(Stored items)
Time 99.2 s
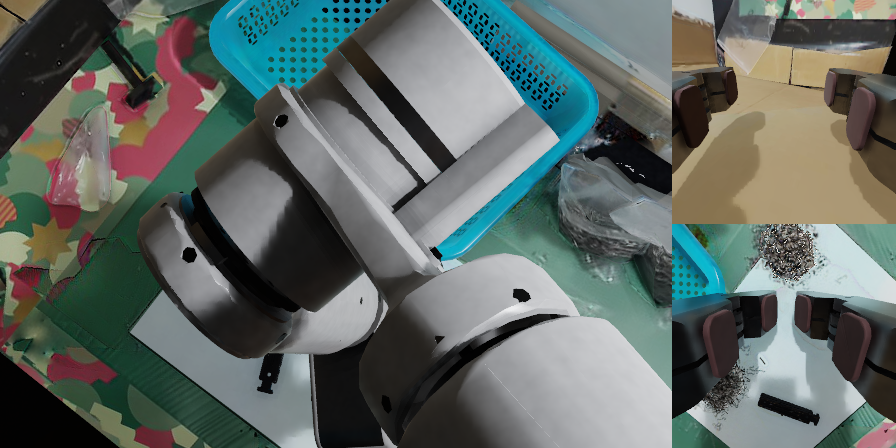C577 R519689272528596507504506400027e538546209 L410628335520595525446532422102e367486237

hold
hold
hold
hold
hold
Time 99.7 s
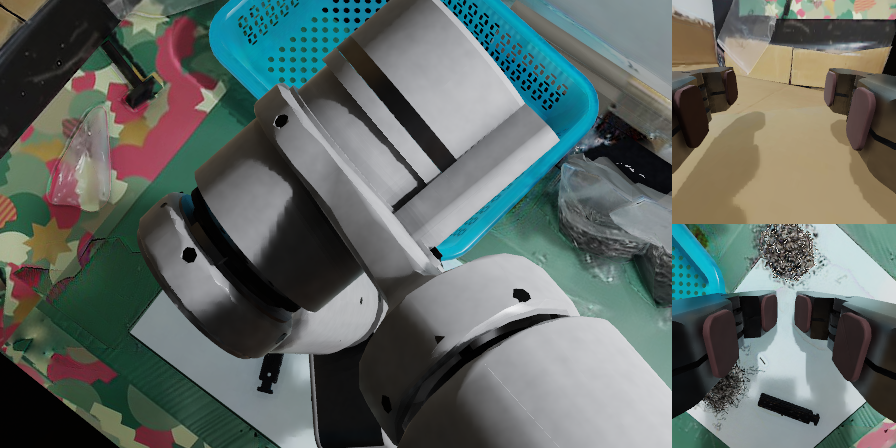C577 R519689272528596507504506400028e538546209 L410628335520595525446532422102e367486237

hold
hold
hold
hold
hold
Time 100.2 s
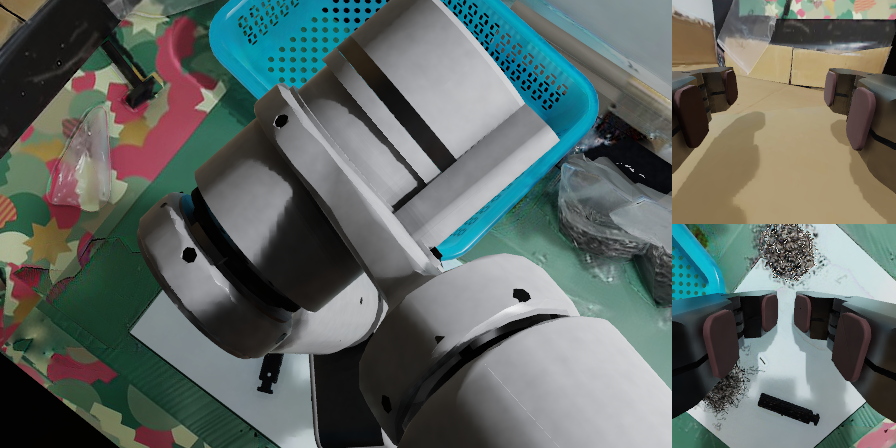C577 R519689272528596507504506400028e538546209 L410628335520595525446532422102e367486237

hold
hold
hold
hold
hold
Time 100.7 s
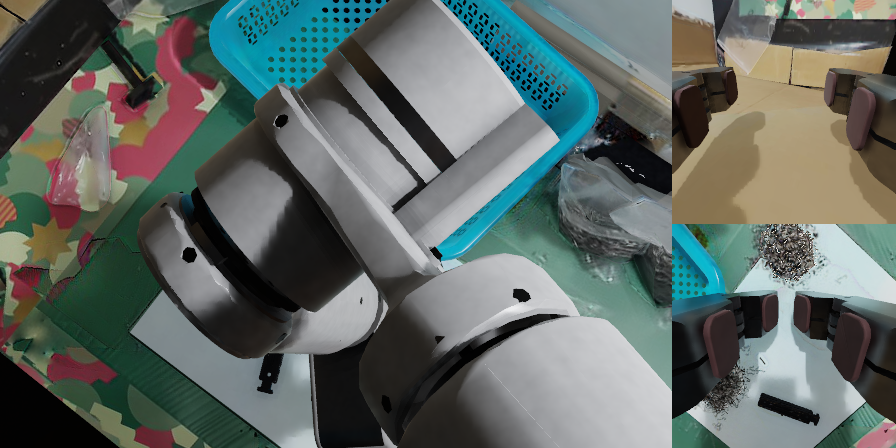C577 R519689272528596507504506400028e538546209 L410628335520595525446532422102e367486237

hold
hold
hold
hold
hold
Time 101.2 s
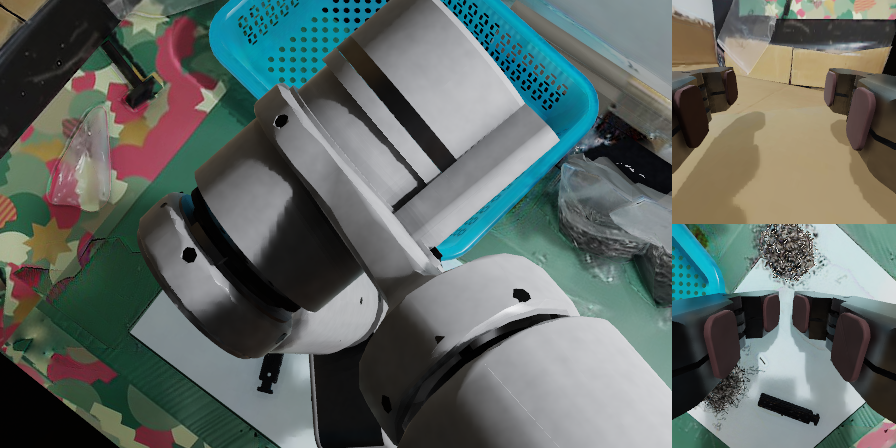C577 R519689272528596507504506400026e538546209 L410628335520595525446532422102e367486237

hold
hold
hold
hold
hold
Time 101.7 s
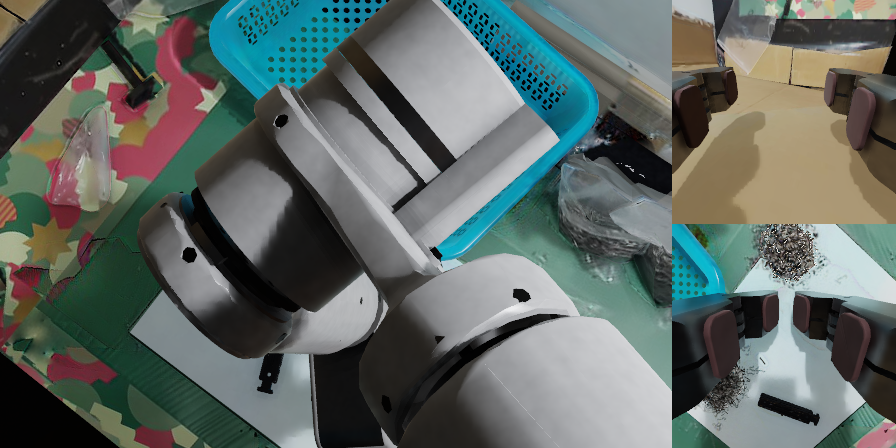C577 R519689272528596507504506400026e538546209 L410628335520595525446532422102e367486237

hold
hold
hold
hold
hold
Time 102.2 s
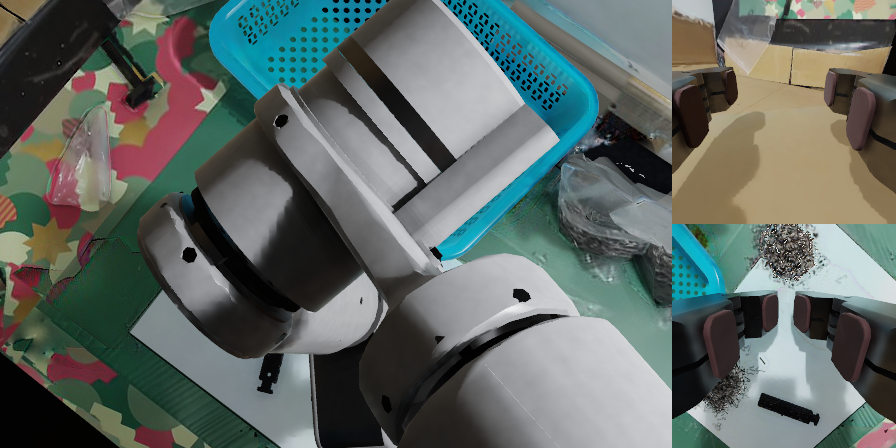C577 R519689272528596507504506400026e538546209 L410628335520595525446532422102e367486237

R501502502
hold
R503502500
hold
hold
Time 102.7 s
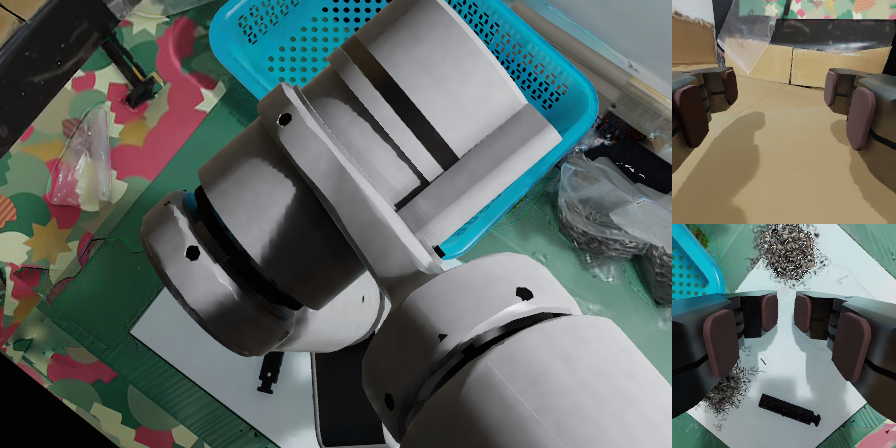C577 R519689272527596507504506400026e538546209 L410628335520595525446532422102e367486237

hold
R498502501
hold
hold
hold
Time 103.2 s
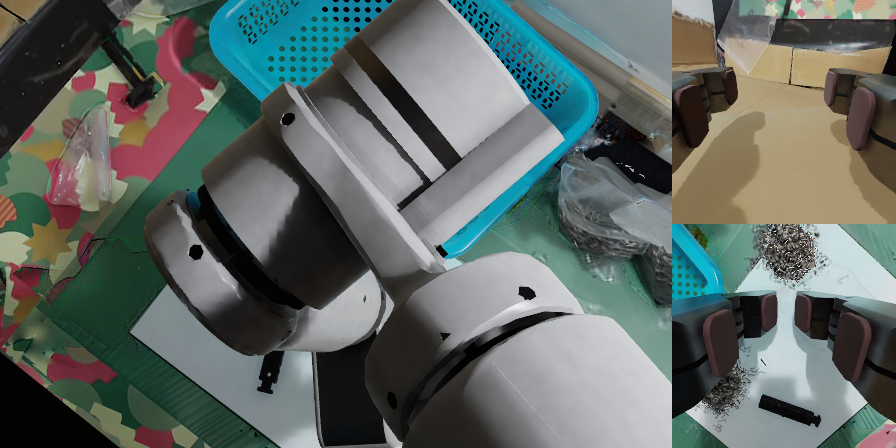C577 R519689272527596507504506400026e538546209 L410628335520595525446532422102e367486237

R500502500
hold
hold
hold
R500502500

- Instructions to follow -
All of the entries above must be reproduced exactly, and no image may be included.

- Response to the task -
Time 99.2 s
C577 R519689272528596507504506400027e538546209 L410628335520595525446532422102e367486237

hold
hold
hold
hold
hold
Time 99.7 s
C577 R519689272528596507504506400028e538546209 L410628335520595525446532422102e367486237

hold
hold
hold
hold
hold
Time 100.2 s
C577 R519689272528596507504506400028e538546209 L410628335520595525446532422102e367486237

hold
hold
hold
hold
hold
Time 100.7 s
C577 R519689272528596507504506400028e538546209 L410628335520595525446532422102e367486237

hold
hold
hold
hold
hold
Time 101.2 s
C577 R519689272528596507504506400026e538546209 L410628335520595525446532422102e367486237

hold
hold
hold
hold
hold
Time 101.7 s
C577 R519689272528596507504506400026e538546209 L410628335520595525446532422102e367486237

hold
hold
hold
hold
hold
Time 102.2 s
C577 R519689272528596507504506400026e538546209 L410628335520595525446532422102e367486237

R501502502
hold
R503502500
hold
hold
Time 102.7 s
C577 R519689272527596507504506400026e538546209 L410628335520595525446532422102e367486237

hold
R498502501
hold
hold
hold
Time 103.2 s
C577 R519689272527596507504506400026e538546209 L410628335520595525446532422102e367486237

R500502500
hold
hold
hold
R500502500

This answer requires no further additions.